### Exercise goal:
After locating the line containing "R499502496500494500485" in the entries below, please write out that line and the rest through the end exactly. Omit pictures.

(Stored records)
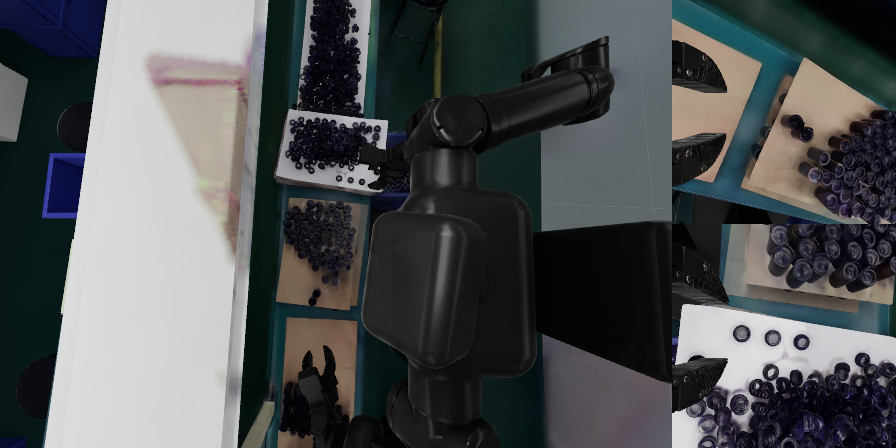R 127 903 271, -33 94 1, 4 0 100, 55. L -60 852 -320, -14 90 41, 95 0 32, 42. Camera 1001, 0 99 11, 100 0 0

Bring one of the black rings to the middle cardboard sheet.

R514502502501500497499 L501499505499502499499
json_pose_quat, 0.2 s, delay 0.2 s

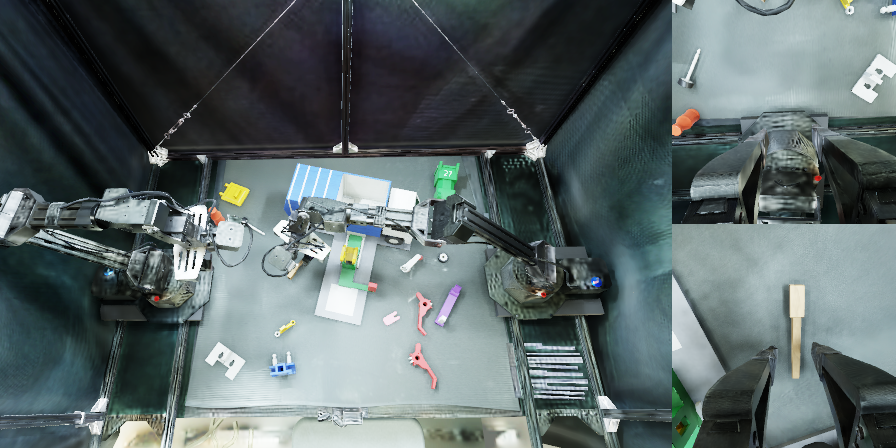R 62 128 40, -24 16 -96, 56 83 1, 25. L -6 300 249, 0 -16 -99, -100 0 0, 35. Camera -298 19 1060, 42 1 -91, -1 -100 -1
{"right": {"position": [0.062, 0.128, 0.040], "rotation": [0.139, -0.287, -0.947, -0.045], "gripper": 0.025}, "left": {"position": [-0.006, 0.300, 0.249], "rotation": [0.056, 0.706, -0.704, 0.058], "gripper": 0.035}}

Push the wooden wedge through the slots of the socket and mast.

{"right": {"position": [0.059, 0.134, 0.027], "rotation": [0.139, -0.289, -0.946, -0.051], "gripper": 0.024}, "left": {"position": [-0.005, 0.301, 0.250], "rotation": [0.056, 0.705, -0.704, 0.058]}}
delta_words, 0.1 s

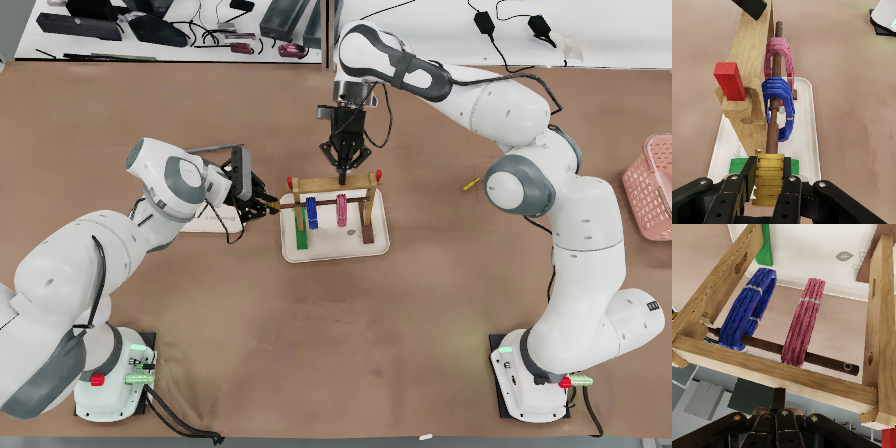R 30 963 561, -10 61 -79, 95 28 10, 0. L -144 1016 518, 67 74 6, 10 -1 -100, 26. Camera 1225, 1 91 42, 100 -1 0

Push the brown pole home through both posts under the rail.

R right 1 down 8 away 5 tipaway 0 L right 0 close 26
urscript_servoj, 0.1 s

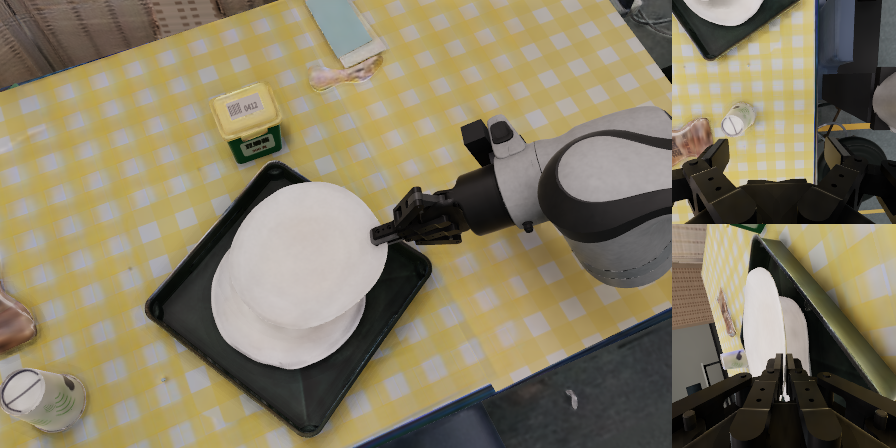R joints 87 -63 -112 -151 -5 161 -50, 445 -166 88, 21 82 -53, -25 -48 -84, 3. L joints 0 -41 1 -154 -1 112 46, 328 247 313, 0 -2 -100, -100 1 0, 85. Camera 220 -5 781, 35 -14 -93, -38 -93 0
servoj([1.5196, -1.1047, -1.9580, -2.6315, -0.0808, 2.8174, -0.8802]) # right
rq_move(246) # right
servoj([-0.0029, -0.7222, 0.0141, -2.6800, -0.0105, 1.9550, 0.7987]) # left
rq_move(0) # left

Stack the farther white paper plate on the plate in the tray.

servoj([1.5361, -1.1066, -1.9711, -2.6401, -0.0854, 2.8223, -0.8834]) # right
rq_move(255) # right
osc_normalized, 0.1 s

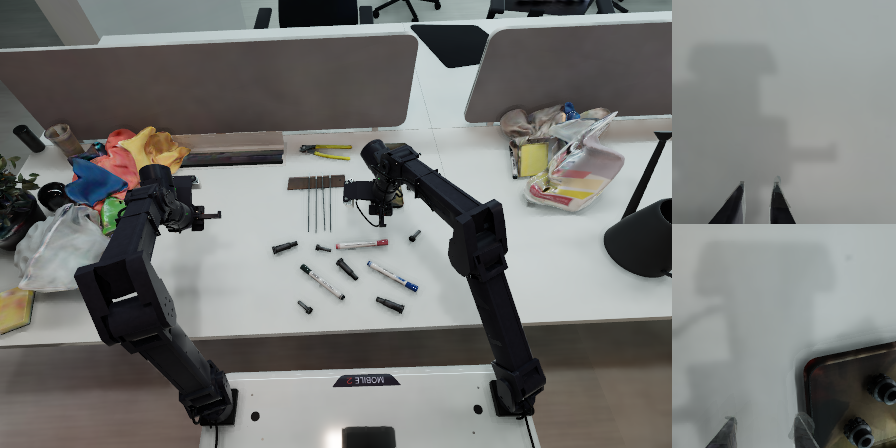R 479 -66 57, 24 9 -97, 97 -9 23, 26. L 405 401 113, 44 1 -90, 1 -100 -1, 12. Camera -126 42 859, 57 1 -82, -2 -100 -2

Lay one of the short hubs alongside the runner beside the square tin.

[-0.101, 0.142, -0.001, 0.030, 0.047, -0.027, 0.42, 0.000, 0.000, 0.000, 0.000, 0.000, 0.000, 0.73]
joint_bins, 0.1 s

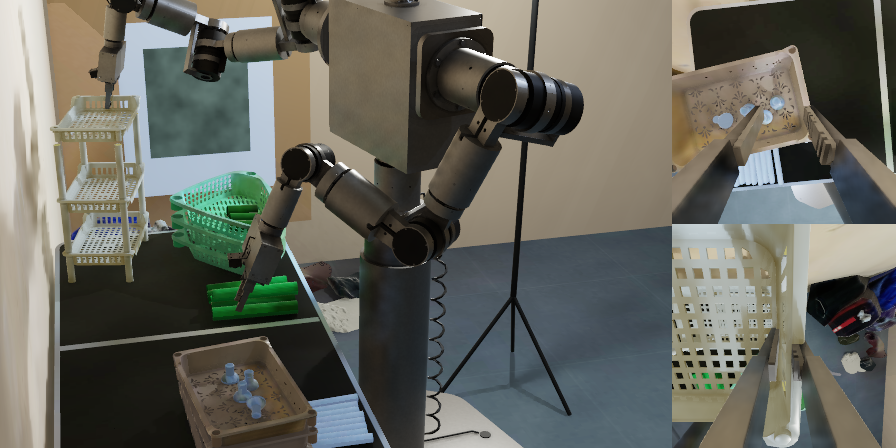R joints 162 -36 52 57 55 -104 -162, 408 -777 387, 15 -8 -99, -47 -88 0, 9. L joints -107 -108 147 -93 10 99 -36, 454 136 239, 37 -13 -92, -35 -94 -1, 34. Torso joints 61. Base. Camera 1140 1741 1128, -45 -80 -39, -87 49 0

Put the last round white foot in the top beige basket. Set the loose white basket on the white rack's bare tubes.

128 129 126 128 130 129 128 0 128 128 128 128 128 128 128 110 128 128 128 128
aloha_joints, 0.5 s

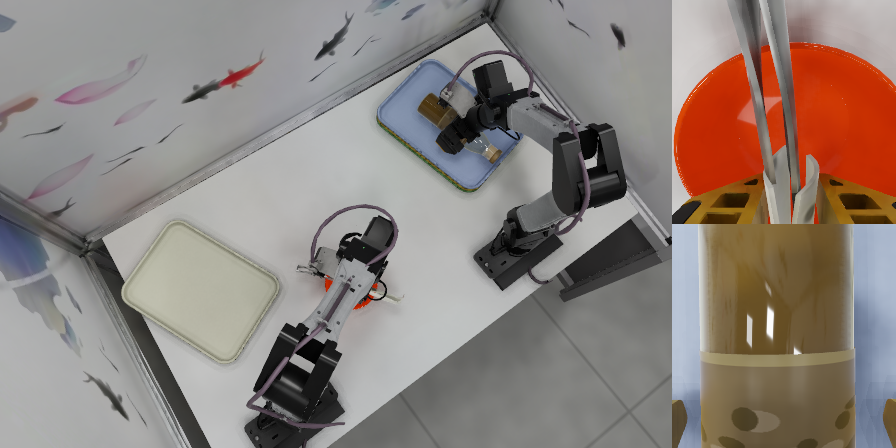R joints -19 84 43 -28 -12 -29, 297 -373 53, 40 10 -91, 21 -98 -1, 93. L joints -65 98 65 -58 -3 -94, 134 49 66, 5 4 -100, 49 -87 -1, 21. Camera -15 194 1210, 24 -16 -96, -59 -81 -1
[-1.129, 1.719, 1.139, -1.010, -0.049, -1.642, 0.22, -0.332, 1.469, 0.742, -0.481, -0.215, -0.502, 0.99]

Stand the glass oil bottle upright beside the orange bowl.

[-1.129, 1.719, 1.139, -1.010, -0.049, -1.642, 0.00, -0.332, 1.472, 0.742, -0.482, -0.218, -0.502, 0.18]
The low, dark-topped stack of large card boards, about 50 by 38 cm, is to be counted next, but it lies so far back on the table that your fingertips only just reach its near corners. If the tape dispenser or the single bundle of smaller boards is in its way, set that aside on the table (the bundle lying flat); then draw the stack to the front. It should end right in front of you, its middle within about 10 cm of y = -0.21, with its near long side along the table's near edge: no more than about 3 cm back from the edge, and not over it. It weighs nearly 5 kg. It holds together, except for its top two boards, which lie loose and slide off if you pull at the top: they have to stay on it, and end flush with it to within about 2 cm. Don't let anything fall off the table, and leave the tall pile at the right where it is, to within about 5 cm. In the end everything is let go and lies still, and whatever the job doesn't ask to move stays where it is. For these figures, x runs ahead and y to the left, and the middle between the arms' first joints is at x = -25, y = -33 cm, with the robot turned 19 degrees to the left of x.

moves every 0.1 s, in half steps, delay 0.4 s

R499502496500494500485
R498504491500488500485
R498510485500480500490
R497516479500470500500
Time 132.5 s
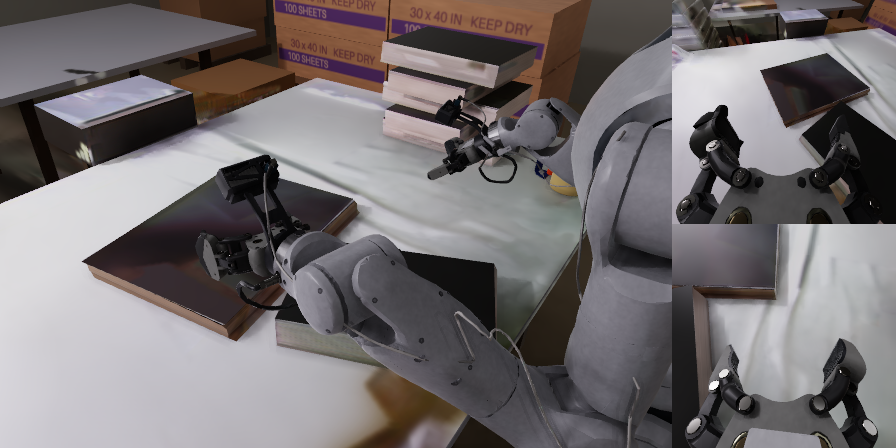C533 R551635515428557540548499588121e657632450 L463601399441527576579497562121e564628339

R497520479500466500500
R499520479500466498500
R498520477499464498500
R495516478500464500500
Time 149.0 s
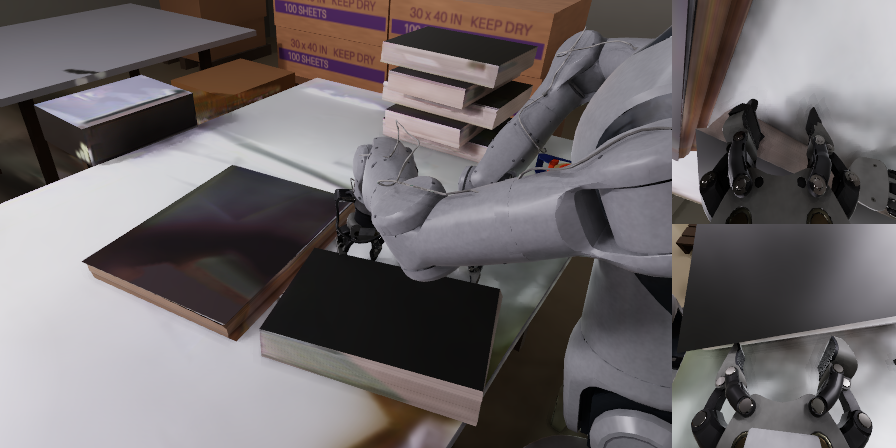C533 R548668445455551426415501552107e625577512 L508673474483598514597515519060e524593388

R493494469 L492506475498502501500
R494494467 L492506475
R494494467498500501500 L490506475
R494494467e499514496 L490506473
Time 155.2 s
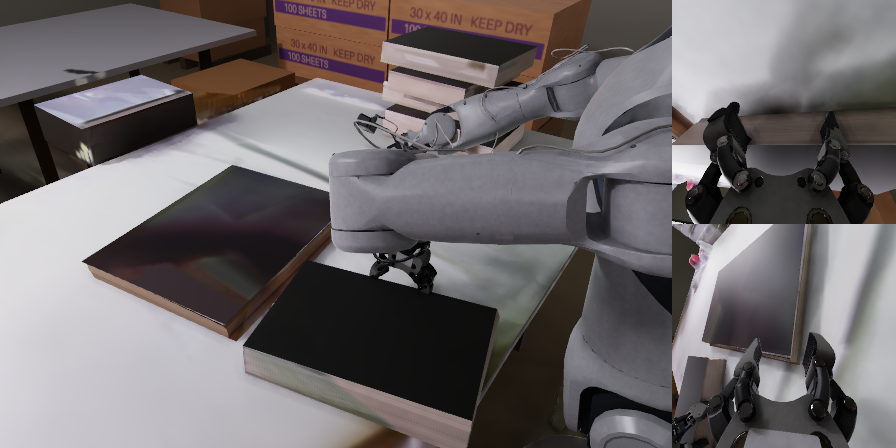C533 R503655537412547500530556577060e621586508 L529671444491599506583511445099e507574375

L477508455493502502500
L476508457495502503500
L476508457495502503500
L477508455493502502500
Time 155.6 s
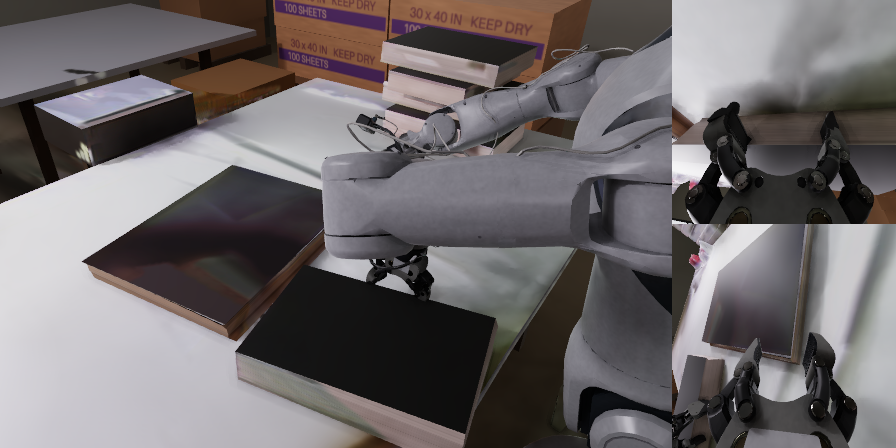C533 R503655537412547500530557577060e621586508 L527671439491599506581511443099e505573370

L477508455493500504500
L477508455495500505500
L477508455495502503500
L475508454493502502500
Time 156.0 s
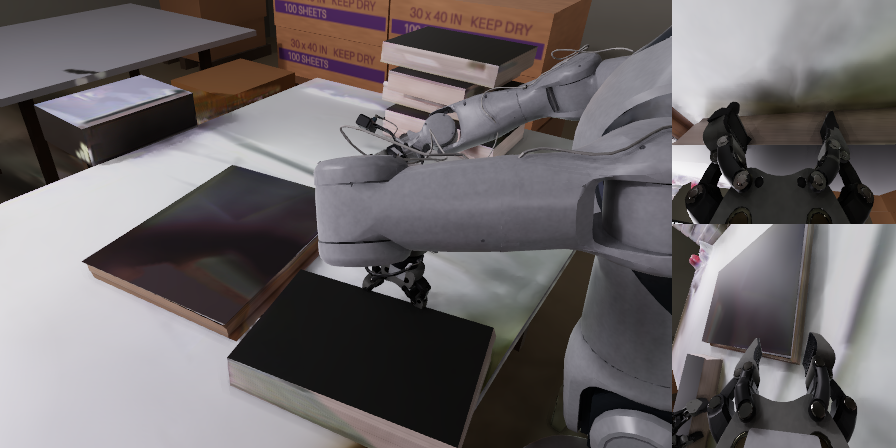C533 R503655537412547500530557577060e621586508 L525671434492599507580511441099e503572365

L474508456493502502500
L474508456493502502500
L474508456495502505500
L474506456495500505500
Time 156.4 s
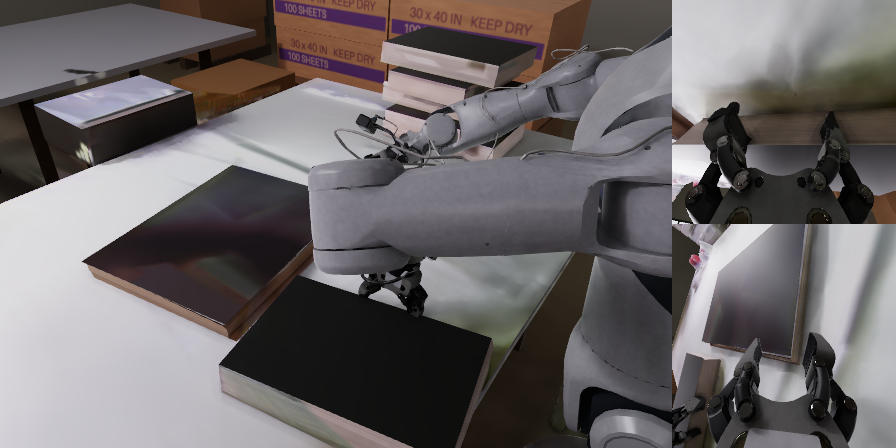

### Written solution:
R499502496500494500485
R498504491500488500485
R498510485500480500490
R497516479500470500500
Time 132.5 s
C533 R551635515428557540548499588121e657632450 L463601399441527576579497562121e564628339

R497520479500466500500
R499520479500466498500
R498520477499464498500
R495516478500464500500
Time 149.0 s
C533 R548668445455551426415501552107e625577512 L508673474483598514597515519060e524593388

R493494469 L492506475498502501500
R494494467 L492506475
R494494467498500501500 L490506475
R494494467e499514496 L490506473
Time 155.2 s
C533 R503655537412547500530556577060e621586508 L529671444491599506583511445099e507574375

L477508455493502502500
L476508457495502503500
L476508457495502503500
L477508455493502502500
Time 155.6 s
C533 R503655537412547500530557577060e621586508 L527671439491599506581511443099e505573370

L477508455493500504500
L477508455495500505500
L477508455495502503500
L475508454493502502500
Time 156.0 s
C533 R503655537412547500530557577060e621586508 L525671434492599507580511441099e503572365

L474508456493502502500
L474508456493502502500
L474508456495502505500
L474506456495500505500
Time 156.4 s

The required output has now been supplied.